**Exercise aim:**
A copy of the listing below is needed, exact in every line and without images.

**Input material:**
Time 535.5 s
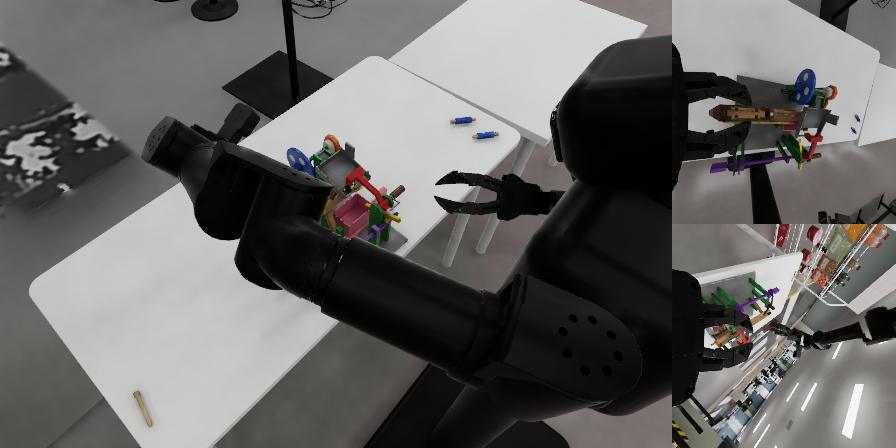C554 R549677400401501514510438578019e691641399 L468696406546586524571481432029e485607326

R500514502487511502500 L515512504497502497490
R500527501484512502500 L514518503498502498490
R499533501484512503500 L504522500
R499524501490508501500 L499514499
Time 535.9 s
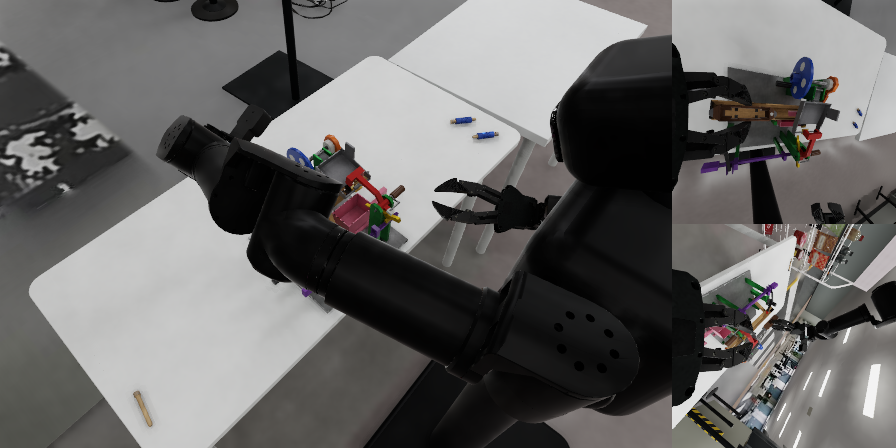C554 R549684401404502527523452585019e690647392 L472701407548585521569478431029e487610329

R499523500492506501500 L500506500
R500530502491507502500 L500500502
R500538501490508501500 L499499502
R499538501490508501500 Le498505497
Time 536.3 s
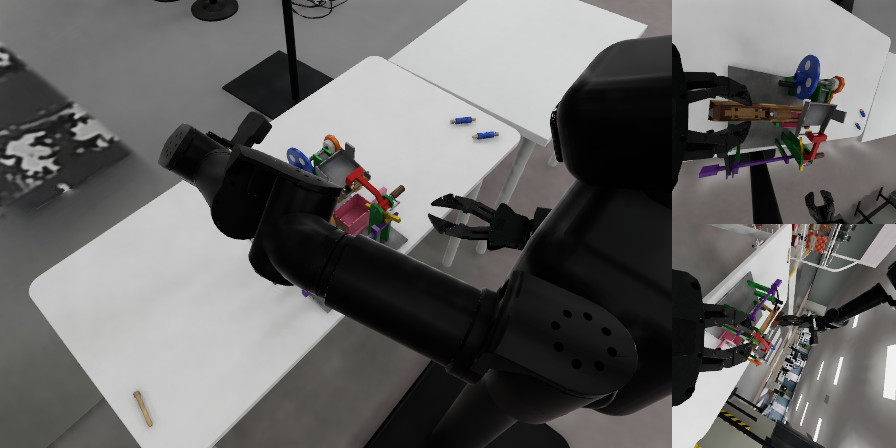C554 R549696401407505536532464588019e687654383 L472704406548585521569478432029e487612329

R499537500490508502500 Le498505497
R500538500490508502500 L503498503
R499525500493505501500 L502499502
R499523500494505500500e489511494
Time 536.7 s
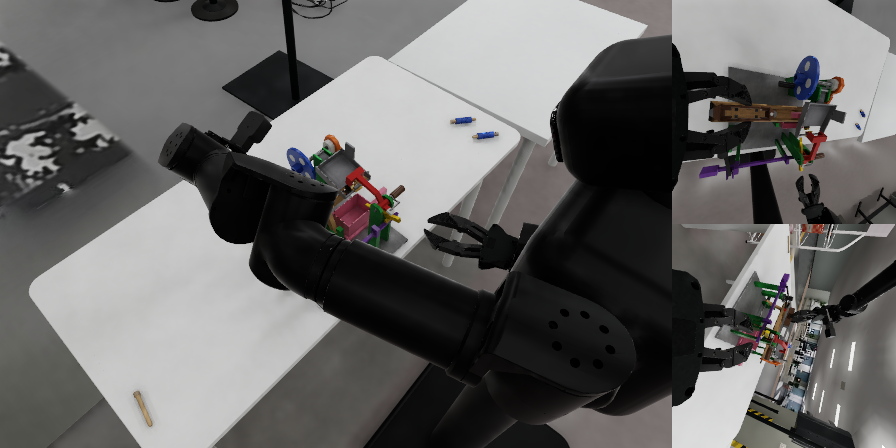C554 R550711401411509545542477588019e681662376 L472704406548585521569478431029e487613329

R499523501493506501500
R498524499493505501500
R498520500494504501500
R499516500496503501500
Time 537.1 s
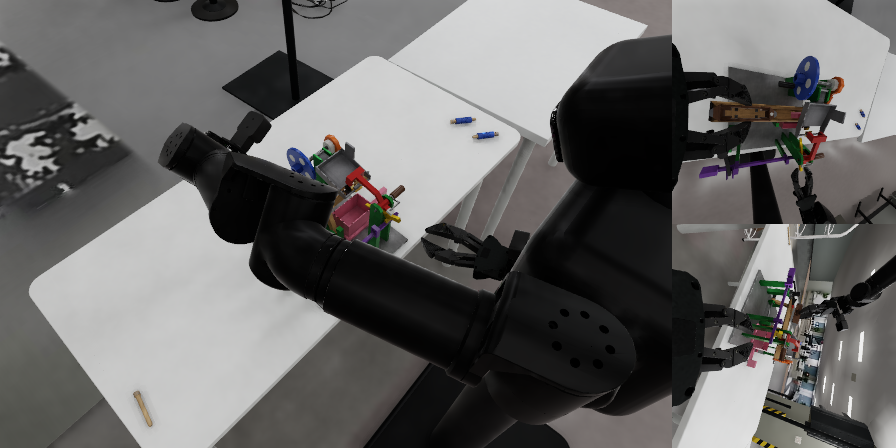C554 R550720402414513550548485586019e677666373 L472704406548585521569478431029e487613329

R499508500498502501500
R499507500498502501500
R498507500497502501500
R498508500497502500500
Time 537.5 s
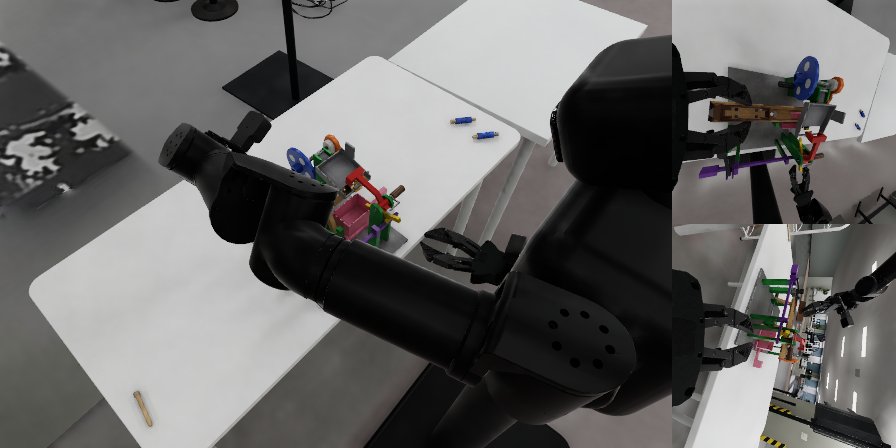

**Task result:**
Time 535.5 s
C554 R549677400401501514510438578019e691641399 L468696406546586524571481432029e485607326

R500514502487511502500 L515512504497502497490
R500527501484512502500 L514518503498502498490
R499533501484512503500 L504522500
R499524501490508501500 L499514499
Time 535.9 s
C554 R549684401404502527523452585019e690647392 L472701407548585521569478431029e487610329

R499523500492506501500 L500506500
R500530502491507502500 L500500502
R500538501490508501500 L499499502
R499538501490508501500 Le498505497
Time 536.3 s
C554 R549696401407505536532464588019e687654383 L472704406548585521569478432029e487612329

R499537500490508502500 Le498505497
R500538500490508502500 L503498503
R499525500493505501500 L502499502
R499523500494505500500e489511494
Time 536.7 s
C554 R550711401411509545542477588019e681662376 L472704406548585521569478431029e487613329

R499523501493506501500
R498524499493505501500
R498520500494504501500
R499516500496503501500
Time 537.1 s
C554 R550720402414513550548485586019e677666373 L472704406548585521569478431029e487613329

R499508500498502501500
R499507500498502501500
R498507500497502501500
R498508500497502500500
Time 537.5 s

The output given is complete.